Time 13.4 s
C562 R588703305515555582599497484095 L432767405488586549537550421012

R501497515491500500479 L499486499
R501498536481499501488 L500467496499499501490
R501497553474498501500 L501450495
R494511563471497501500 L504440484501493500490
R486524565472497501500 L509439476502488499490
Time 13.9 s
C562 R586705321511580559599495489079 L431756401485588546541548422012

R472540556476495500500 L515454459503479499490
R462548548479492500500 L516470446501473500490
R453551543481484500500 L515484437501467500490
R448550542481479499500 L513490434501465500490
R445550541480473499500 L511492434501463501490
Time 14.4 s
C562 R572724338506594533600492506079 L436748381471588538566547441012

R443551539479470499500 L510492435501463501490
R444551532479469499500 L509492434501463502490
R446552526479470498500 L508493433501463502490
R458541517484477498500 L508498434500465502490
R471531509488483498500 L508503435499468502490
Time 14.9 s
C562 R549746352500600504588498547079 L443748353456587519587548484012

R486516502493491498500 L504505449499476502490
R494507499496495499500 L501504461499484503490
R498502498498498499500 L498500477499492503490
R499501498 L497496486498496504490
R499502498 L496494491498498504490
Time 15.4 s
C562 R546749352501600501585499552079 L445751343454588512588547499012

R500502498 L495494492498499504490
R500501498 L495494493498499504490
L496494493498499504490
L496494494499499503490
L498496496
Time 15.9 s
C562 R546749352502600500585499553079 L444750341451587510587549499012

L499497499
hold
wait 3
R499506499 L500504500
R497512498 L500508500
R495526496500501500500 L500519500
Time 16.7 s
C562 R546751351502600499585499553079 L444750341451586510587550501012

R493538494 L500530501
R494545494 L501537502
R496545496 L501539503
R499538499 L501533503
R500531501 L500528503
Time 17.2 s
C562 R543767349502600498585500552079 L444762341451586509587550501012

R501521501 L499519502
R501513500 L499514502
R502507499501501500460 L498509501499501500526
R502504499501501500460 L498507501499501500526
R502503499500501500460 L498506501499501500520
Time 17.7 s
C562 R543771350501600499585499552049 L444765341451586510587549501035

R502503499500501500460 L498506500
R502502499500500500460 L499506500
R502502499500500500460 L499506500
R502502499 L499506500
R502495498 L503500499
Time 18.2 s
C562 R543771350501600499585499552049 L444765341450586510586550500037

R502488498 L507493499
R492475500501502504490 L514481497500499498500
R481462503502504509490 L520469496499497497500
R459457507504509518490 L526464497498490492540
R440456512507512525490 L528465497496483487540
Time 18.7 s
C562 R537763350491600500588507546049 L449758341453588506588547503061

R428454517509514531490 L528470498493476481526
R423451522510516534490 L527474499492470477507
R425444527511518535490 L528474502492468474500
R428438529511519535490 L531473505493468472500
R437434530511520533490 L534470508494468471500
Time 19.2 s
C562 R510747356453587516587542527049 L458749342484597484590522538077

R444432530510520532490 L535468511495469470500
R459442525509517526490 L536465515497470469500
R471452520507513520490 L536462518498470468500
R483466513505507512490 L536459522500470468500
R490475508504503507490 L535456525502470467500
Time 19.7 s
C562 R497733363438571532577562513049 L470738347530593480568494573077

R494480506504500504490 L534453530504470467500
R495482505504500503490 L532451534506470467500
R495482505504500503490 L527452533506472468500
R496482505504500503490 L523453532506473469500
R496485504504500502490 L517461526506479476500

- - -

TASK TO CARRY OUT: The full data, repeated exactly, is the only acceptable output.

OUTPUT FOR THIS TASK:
Time 13.4 s
C562 R588703305515555582599497484095 L432767405488586549537550421012

R501497515491500500479 L499486499
R501498536481499501488 L500467496499499501490
R501497553474498501500 L501450495
R494511563471497501500 L504440484501493500490
R486524565472497501500 L509439476502488499490
Time 13.9 s
C562 R586705321511580559599495489079 L431756401485588546541548422012

R472540556476495500500 L515454459503479499490
R462548548479492500500 L516470446501473500490
R453551543481484500500 L515484437501467500490
R448550542481479499500 L513490434501465500490
R445550541480473499500 L511492434501463501490
Time 14.4 s
C562 R572724338506594533600492506079 L436748381471588538566547441012

R443551539479470499500 L510492435501463501490
R444551532479469499500 L509492434501463502490
R446552526479470498500 L508493433501463502490
R458541517484477498500 L508498434500465502490
R471531509488483498500 L508503435499468502490
Time 14.9 s
C562 R549746352500600504588498547079 L443748353456587519587548484012

R486516502493491498500 L504505449499476502490
R494507499496495499500 L501504461499484503490
R498502498498498499500 L498500477499492503490
R499501498 L497496486498496504490
R499502498 L496494491498498504490
Time 15.4 s
C562 R546749352501600501585499552079 L445751343454588512588547499012

R500502498 L495494492498499504490
R500501498 L495494493498499504490
L496494493498499504490
L496494494499499503490
L498496496
Time 15.9 s
C562 R546749352502600500585499553079 L444750341451587510587549499012

L499497499
hold
wait 3
R499506499 L500504500
R497512498 L500508500
R495526496500501500500 L500519500
Time 16.7 s
C562 R546751351502600499585499553079 L444750341451586510587550501012

R493538494 L500530501
R494545494 L501537502
R496545496 L501539503
R499538499 L501533503
R500531501 L500528503
Time 17.2 s
C562 R543767349502600498585500552079 L444762341451586509587550501012

R501521501 L499519502
R501513500 L499514502
R502507499501501500460 L498509501499501500526
R502504499501501500460 L498507501499501500526
R502503499500501500460 L498506501499501500520
Time 17.7 s
C562 R543771350501600499585499552049 L444765341451586510587549501035

R502503499500501500460 L498506500
R502502499500500500460 L499506500
R502502499500500500460 L499506500
R502502499 L499506500
R502495498 L503500499
Time 18.2 s
C562 R543771350501600499585499552049 L444765341450586510586550500037

R502488498 L507493499
R492475500501502504490 L514481497500499498500
R481462503502504509490 L520469496499497497500
R459457507504509518490 L526464497498490492540
R440456512507512525490 L528465497496483487540
Time 18.7 s
C562 R537763350491600500588507546049 L449758341453588506588547503061

R428454517509514531490 L528470498493476481526
R423451522510516534490 L527474499492470477507
R425444527511518535490 L528474502492468474500
R428438529511519535490 L531473505493468472500
R437434530511520533490 L534470508494468471500
Time 19.2 s
C562 R510747356453587516587542527049 L458749342484597484590522538077

R444432530510520532490 L535468511495469470500
R459442525509517526490 L536465515497470469500
R471452520507513520490 L536462518498470468500
R483466513505507512490 L536459522500470468500
R490475508504503507490 L535456525502470467500
Time 19.7 s
C562 R497733363438571532577562513049 L470738347530593480568494573077

R494480506504500504490 L534453530504470467500
R495482505504500503490 L532451534506470467500
R495482505504500503490 L527452533506472468500
R496482505504500503490 L523453532506473469500
R496485504504500502490 L517461526506479476500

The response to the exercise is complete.